On Saturday morning at the event’s Pink Floyd Beer Garden, a couple of meditation and mindfulness guides worked with some festival-goers to bring focus to the experience. About 15 meditators — a couple of them came and went over the hour — sat on chairs or mats on the ground. Meanwhile, generators hummed power to keg coolers, trucks hauling ice beeped as they moved backward and a breeze pushed through the tall shade trees.

It was all OK.

“Part of this practice is being with what is,” said instructor Joe Klein. “We’re cultivating a type of mind that will be open, curious and, I think, playful.”

Before he guided them through body motions and brain connectivity that preceded a silent meditation, Klein told his pupils to look to one person sitting next to them and express their intent for the session.

Anna Ashby, of Frederick, Maryland, turned to the woman sitting cross-legged to her left.

“May I be more present,” Ashby said. “May I be less anxious.”

Afterward, she changed her thinking about that second “may I.” As she meditated, she replaced “less anxious” with “more peaceful,” she said.

“I didn’t want to bring a negative” into the session, she said.

Ashby, attending her fourth FloydFest, has been meditating for a decade, but this was her first time doing it at the site.

“I’m not usually surrounded by so many sounds and sensations,” Ashby said.

Klein told the group that they would be distracted, both by things outside themselves and by their own minds.

“All of these phenomena come to your awareness and through your awareness. Let them go,” he said. “If your mind wanders off and you notice it, then bring it back. You are meditating. You’re doing it right.”

Ashby said she was able to bridge the outer sensations and expand past her inner trip.

“I felt all of our energy express throughout the entire festival ground,” she said. “I felt a tunnel of energy.”

In the space of an hour, she wasn’t able to make it to the tunnel’s end, but the short quest was worthwhile.

As the meditators wrapped up, Klein’s colleague Jamie Reygle was beginning a mindful walk. The technique in play was to notice things along the way, but to neither categorize nor judge them. A tree wasn’t a big tree. It was simply a tree. A view wasn’t good. It was simply a view.

Nothing is wrong with judging or categorizing, but to do the opposite helps bring mindfulness when one does add an adjective, Reygle told the group of about a dozen.

“That’s a sweet smell,” Adrian Green, of Floyd, said as the group walked past a food vendor. “Is sweet a judgment?”

Yes, it was, Reygle said, and the idea was to break something down to its very essence.

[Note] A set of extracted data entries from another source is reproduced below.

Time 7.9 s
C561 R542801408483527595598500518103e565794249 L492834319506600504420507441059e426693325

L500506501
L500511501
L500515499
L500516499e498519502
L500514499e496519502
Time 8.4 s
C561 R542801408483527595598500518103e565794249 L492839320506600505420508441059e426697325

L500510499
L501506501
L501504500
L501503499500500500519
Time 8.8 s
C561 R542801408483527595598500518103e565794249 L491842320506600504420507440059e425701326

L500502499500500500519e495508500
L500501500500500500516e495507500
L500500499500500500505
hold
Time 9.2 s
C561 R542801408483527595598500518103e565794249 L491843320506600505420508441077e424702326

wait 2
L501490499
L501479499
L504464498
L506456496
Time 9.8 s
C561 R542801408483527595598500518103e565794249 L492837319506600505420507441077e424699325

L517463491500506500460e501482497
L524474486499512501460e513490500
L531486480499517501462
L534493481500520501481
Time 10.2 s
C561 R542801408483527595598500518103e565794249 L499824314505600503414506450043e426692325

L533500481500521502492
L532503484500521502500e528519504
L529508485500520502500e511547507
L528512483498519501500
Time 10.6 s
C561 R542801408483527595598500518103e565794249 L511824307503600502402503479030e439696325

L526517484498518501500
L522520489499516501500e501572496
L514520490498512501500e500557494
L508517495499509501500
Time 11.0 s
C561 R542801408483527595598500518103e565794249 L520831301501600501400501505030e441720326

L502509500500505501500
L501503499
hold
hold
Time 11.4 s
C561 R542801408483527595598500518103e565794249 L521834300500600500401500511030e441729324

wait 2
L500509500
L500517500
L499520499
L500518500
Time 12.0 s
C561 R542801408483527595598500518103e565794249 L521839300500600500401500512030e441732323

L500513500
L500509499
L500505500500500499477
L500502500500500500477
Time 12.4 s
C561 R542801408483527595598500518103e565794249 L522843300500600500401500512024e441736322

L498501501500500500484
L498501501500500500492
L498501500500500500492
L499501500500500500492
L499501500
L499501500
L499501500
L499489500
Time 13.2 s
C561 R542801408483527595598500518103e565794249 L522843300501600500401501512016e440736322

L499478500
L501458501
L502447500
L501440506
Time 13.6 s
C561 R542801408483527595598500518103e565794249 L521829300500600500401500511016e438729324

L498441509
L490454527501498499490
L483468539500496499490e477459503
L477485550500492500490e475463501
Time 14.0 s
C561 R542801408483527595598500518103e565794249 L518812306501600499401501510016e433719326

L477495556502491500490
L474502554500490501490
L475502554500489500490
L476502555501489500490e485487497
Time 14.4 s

It seemed impossible not to notice that a couple of the climbs on the festival’s Moonstomper Trail were steep. Mike Morgan of Norfolk, who was on the walk with his wife, Katie Humphrey, pointed out that those portions made him keenly aware of his breathing and his achy knees.

Two categories cause troubles for people, Reygle said. Either we want things and spend a lot of time moving toward them, or we push away things we judge as negative, including pain.

“If it sucks, let it suck,” he said. “Really be there for when it sucks. Embrace it.”

Morgan and Humphrey, attending their fifth FloydFest, said they enjoyed the walking experience. Morgan said he is a licensed clinician who teaches mindfulness.

“A lot of these kinds of walks are very deliberate,” incorporating such meditative ideas as connecting with the parts of your feet that are active on the walk, Morgan said. “This was a little bit more strenuous but enjoyable.”

Humphrey said that she often feels guilty about her impatience or crabbiness in certain situations but took to heart Reygle’s advice to embrace it.

“It’s OK to be in that moment, and let it go,” she said.

Both sessions will be held on the festival’s ultimate day, at 9 a.m. and 10 a.m. Sunday.